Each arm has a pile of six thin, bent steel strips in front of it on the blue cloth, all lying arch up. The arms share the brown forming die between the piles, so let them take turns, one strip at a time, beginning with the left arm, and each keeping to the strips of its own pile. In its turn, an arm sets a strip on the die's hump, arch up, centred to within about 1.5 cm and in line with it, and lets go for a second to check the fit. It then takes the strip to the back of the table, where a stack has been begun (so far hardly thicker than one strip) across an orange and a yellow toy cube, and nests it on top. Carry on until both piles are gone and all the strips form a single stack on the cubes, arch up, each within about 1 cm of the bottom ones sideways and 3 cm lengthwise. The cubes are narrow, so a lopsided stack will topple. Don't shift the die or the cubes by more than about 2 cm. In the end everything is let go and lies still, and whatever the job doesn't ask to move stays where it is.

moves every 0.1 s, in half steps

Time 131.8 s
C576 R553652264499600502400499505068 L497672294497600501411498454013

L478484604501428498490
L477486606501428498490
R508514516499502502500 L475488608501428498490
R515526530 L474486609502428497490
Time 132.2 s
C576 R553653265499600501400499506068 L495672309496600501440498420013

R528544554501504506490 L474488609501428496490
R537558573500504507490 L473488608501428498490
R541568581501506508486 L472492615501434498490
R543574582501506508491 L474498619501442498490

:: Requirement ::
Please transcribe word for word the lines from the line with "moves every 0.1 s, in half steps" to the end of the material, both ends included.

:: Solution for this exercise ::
moves every 0.1 s, in half steps

Time 131.8 s
C576 R553652264499600502400499505068 L497672294497600501411498454013

L478484604501428498490
L477486606501428498490
R508514516499502502500 L475488608501428498490
R515526530 L474486609502428497490
Time 132.2 s
C576 R553653265499600501400499506068 L495672309496600501440498420013

R528544554501504506490 L474488609501428496490
R537558573500504507490 L473488608501428498490
R541568581501506508486 L472492615501434498490
R543574582501506508491 L474498619501442498490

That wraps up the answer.